Behind this apparently simple reaction is a multistep mechanism. The key steps of transphosphorylation are as follows:
- NDPK binds to a NTP1
- A phosphoryl group from NTP1 is transferred to His in active site of NDPK
- Phosphoenzyme intermediate is formed
- Initially bound NDP1 is released from NDPK bringing in new NDP2
- Phosphoryl group is transferred from NDPK-His to NDP2 or dNDP2, creating a bound NTP2
- NDPK releases the new NTP2

Each step is part of a reversible process, such that the multistep equilibrium is of the following form.

NDPK + NTP ↔ NDPK~NTP ↔ NDPK-P~NDP ↔ NDPK-P + NDP
NDPK's roles in these NTPs differ; generally, kinases bring in NTPs for nucleic acid synthesis. CTP is provided for lipid synthesis, UTP for polysaccharide synthesis while GTP is used for protein elongation and signal transduction.
During cAMP-mediated signal transduction, NDPK is responsible for phosphorylating GDP released from G proteins activated from receptor binding; once ATP donates a phosphate group via activity of NDPK, GTP is consecutively bound. Increased activity of membrane-associated NDPK yields cAMP synthesis.
NDPK controls K+ channels, G proteins, cell secretion, cellular energy production, and UTP synthesis.

==Regulation==

===Inhibition by AMPK===
NDPK usually consumes ATP, the most abundant cellular nucleotide, and stores the nucleotides. However, consumption of ATP would definitely influence the cellular energy balance, which brings upon the regulation of AMP-activated protein kinase (AMPK). AMPK acts as the energy sensor and regulates ATP pathways by turning the generating pathways or not. Because of such activity, AMPK could directly inhibit NDPK through phosphorylation. To be more specific, NDPK supports the production of nucleotides in high-energy and low-stress cellular states. However, this can only happen when AMPK is inactivated because low-stress cellular states of ATP triggers the activation of AMPK, which eventually decreases NDPK activity by phosphorylating serine residues.

==Prokaryotic systems==
In most prokaryotes, the NDPK enzyme is tetrameric.

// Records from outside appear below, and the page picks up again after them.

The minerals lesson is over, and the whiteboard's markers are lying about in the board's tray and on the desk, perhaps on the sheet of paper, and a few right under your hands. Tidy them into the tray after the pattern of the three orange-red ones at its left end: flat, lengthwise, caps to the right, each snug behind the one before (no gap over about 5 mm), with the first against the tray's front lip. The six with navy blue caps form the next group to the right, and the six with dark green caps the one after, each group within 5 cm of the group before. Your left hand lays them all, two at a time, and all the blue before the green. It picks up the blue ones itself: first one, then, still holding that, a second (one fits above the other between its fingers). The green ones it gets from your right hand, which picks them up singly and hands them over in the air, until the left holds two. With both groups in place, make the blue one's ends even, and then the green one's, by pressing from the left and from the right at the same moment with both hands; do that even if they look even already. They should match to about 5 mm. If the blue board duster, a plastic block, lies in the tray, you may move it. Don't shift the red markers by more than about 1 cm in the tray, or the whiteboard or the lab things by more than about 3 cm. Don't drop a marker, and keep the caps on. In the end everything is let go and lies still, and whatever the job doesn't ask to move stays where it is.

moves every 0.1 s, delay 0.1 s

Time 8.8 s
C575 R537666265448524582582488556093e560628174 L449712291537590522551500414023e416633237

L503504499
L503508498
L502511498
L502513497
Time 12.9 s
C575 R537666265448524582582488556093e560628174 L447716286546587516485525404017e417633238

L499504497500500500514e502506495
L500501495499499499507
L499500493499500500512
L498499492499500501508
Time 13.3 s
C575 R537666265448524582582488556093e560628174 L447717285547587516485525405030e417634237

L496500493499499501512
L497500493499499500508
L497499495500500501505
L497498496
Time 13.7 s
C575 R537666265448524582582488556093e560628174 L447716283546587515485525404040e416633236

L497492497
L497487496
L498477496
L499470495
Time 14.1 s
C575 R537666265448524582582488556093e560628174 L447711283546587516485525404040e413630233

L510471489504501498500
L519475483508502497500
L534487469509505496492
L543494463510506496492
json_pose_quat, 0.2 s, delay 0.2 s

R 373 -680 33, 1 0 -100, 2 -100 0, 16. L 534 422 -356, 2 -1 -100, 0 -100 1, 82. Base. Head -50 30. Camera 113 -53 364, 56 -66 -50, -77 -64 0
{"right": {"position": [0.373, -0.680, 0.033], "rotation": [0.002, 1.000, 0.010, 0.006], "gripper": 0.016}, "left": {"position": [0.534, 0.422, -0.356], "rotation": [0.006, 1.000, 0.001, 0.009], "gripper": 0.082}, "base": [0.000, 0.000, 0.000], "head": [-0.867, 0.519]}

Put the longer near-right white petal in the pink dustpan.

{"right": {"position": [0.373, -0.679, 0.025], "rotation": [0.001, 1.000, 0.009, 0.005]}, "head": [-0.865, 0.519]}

It has been reported in a number of pathogens. NDPK function has been studied in Escherichia coli, Bacillus subtilis, Salmonella typhimurium, Micrococcus luteus, and Myxococcus xanthus. Prokaryotic NDPK forms a functional homotetramer. Nucleoside diphosphate kinase activity involves the transfer of the γ-phosphate of nucleoside triphosphate (NTP) to nucleoside diphosphate (NDP), where N1 and N2 can be ribo- or deoxyribonucleosides. This is done via a high energy phosphohistidine intermediate. Besides involvement in the synthesis of pyrimidine nucleotides, prokaryotic NDPK is also involved in several metabolism cycles. NDPK has also been discovered to act as a protein histidine kinase, which involves a reversible histidine phosphorylation as a well-known regulatory signal. However, in most prokaryotes, NDPK expression levels are involved in the cell growth, development and differentiation of the organism, especially bacteria.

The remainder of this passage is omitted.